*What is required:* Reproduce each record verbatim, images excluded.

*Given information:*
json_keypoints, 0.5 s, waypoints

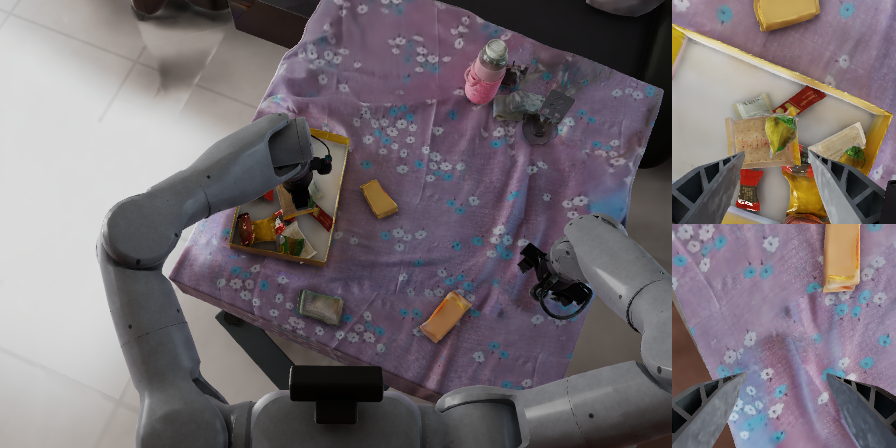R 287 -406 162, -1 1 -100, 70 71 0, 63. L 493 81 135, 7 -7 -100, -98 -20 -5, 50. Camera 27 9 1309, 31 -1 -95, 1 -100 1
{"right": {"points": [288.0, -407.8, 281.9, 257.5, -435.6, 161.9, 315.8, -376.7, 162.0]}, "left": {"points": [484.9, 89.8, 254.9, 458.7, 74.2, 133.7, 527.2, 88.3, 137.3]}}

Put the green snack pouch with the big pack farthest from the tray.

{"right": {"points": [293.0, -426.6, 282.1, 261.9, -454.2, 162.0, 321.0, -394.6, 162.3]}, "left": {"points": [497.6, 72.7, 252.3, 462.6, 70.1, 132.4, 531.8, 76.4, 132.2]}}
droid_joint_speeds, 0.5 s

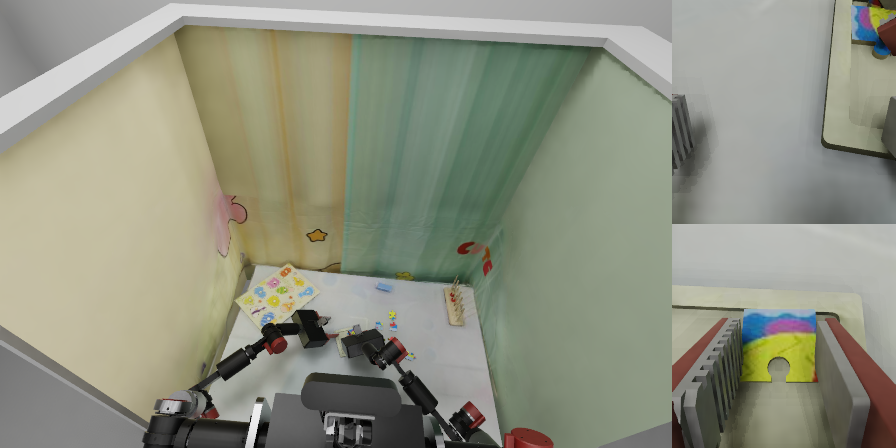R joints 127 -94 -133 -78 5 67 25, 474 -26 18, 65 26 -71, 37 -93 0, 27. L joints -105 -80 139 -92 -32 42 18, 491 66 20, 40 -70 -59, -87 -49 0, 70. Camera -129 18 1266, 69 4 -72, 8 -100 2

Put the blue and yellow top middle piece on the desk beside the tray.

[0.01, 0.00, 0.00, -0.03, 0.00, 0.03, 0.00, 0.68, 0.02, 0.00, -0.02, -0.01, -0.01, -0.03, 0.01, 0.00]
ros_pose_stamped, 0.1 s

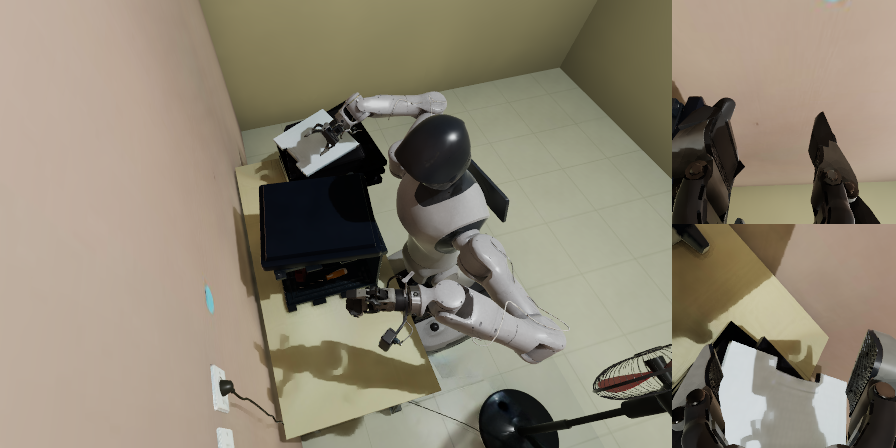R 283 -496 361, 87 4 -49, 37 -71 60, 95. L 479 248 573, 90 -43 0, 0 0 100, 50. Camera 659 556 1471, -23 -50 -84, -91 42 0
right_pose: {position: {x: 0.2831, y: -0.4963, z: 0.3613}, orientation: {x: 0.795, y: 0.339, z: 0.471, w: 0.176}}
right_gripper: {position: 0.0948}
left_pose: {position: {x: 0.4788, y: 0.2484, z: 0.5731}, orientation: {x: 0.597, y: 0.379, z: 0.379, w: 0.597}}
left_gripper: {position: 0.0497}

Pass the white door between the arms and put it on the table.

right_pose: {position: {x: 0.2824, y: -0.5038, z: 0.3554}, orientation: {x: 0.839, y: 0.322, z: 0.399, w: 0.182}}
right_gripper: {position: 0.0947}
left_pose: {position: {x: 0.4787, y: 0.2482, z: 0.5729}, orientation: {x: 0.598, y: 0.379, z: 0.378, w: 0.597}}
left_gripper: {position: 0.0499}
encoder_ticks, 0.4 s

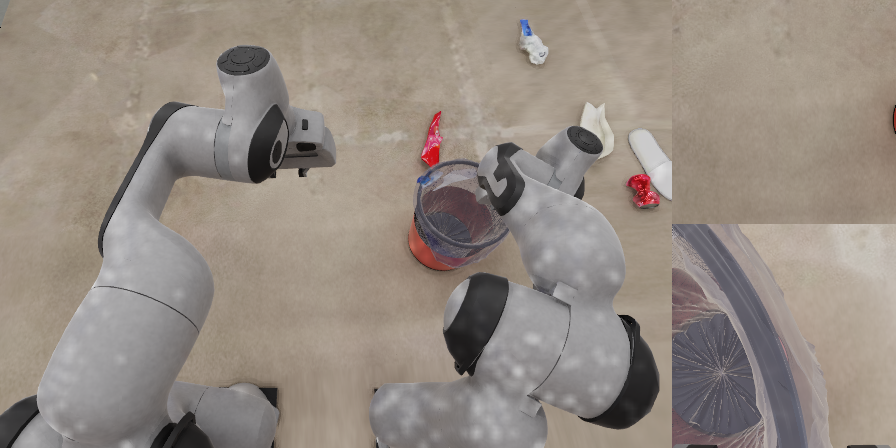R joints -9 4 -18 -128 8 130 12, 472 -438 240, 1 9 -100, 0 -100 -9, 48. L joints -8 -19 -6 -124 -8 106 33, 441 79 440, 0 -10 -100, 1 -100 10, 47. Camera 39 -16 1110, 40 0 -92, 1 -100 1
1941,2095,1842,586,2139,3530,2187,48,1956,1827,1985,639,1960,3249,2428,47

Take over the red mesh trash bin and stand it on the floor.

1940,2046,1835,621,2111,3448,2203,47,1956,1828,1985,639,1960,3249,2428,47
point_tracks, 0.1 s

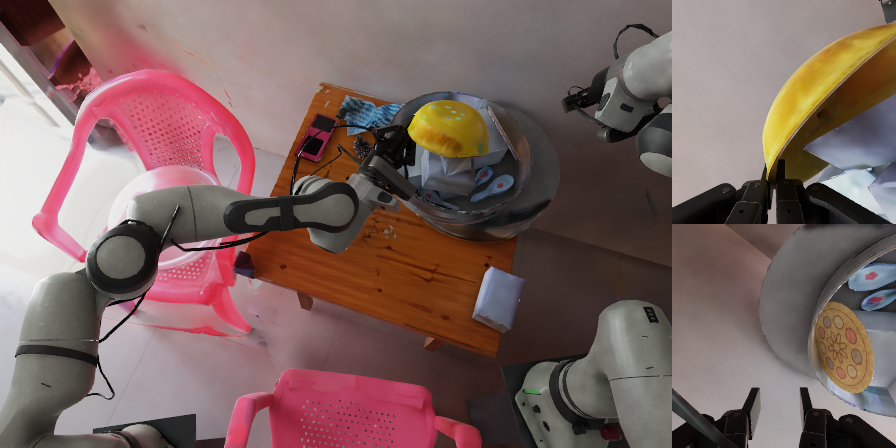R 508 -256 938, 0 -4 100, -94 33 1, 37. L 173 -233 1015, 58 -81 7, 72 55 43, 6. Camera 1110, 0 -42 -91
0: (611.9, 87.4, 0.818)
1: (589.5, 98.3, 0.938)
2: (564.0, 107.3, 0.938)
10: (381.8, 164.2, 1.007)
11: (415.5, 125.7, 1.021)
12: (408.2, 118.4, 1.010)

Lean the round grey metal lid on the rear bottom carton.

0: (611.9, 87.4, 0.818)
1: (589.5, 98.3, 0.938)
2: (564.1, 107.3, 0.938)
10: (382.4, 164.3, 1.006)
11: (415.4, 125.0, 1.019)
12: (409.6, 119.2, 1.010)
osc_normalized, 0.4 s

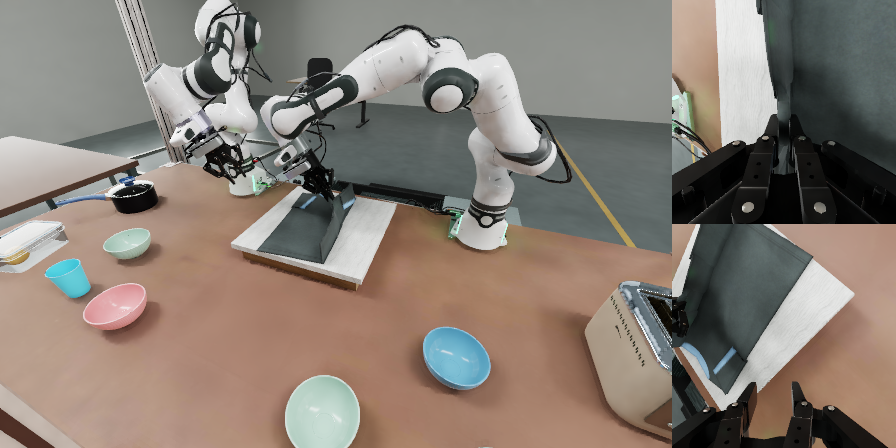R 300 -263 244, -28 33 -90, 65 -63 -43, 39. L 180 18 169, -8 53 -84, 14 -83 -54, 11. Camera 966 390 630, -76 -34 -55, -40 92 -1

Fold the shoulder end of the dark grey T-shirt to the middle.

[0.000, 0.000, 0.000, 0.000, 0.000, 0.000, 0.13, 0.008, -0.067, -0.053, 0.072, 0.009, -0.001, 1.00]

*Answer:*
json_keypoints, 0.5 s, waypoints

R 287 -406 162, -1 1 -100, 70 71 0, 63. L 493 81 135, 7 -7 -100, -98 -20 -5, 50. Camera 27 9 1309, 31 -1 -95, 1 -100 1
{"right": {"points": [288.0, -407.8, 281.9, 257.5, -435.6, 161.9, 315.8, -376.7, 162.0]}, "left": {"points": [484.9, 89.8, 254.9, 458.7, 74.2, 133.7, 527.2, 88.3, 137.3]}}

Put the green snack pouch with the big pack farthest from the tray.

{"right": {"points": [293.0, -426.6, 282.1, 261.9, -454.2, 162.0, 321.0, -394.6, 162.3]}, "left": {"points": [497.6, 72.7, 252.3, 462.6, 70.1, 132.4, 531.8, 76.4, 132.2]}}
droid_joint_speeds, 0.5 s

R joints 127 -94 -133 -78 5 67 25, 474 -26 18, 65 26 -71, 37 -93 0, 27. L joints -105 -80 139 -92 -32 42 18, 491 66 20, 40 -70 -59, -87 -49 0, 70. Camera -129 18 1266, 69 4 -72, 8 -100 2

Put the blue and yellow top middle piece on the desk beside the tray.

[0.01, 0.00, 0.00, -0.03, 0.00, 0.03, 0.00, 0.68, 0.02, 0.00, -0.02, -0.01, -0.01, -0.03, 0.01, 0.00]
ros_pose_stamped, 0.1 s

R 283 -496 361, 87 4 -49, 37 -71 60, 95. L 479 248 573, 90 -43 0, 0 0 100, 50. Camera 659 556 1471, -23 -50 -84, -91 42 0
right_pose: {position: {x: 0.2831, y: -0.4963, z: 0.3613}, orientation: {x: 0.795, y: 0.339, z: 0.471, w: 0.176}}
right_gripper: {position: 0.0948}
left_pose: {position: {x: 0.4788, y: 0.2484, z: 0.5731}, orientation: {x: 0.597, y: 0.379, z: 0.379, w: 0.597}}
left_gripper: {position: 0.0497}

Pass the white door between the arms and put it on the table.

right_pose: {position: {x: 0.2824, y: -0.5038, z: 0.3554}, orientation: {x: 0.839, y: 0.322, z: 0.399, w: 0.182}}
right_gripper: {position: 0.0947}
left_pose: {position: {x: 0.4787, y: 0.2482, z: 0.5729}, orientation: {x: 0.598, y: 0.379, z: 0.378, w: 0.597}}
left_gripper: {position: 0.0499}
encoder_ticks, 0.4 s

R joints -9 4 -18 -128 8 130 12, 472 -438 240, 1 9 -100, 0 -100 -9, 48. L joints -8 -19 -6 -124 -8 106 33, 441 79 440, 0 -10 -100, 1 -100 10, 47. Camera 39 -16 1110, 40 0 -92, 1 -100 1
1941,2095,1842,586,2139,3530,2187,48,1956,1827,1985,639,1960,3249,2428,47

Take over the red mesh trash bin and stand it on the floor.

1940,2046,1835,621,2111,3448,2203,47,1956,1828,1985,639,1960,3249,2428,47
point_tracks, 0.1 s

R 508 -256 938, 0 -4 100, -94 33 1, 37. L 173 -233 1015, 58 -81 7, 72 55 43, 6. Camera 1110, 0 -42 -91
0: (611.9, 87.4, 0.818)
1: (589.5, 98.3, 0.938)
2: (564.0, 107.3, 0.938)
10: (381.8, 164.2, 1.007)
11: (415.5, 125.7, 1.021)
12: (408.2, 118.4, 1.010)

Lean the round grey metal lid on the rear bottom carton.

0: (611.9, 87.4, 0.818)
1: (589.5, 98.3, 0.938)
2: (564.1, 107.3, 0.938)
10: (382.4, 164.3, 1.006)
11: (415.4, 125.0, 1.019)
12: (409.6, 119.2, 1.010)
osc_normalized, 0.4 s

R 300 -263 244, -28 33 -90, 65 -63 -43, 39. L 180 18 169, -8 53 -84, 14 -83 -54, 11. Camera 966 390 630, -76 -34 -55, -40 92 -1

Fold the shoulder end of the dark grey T-shirt to the middle.

[0.000, 0.000, 0.000, 0.000, 0.000, 0.000, 0.13, 0.008, -0.067, -0.053, 0.072, 0.009, -0.001, 1.00]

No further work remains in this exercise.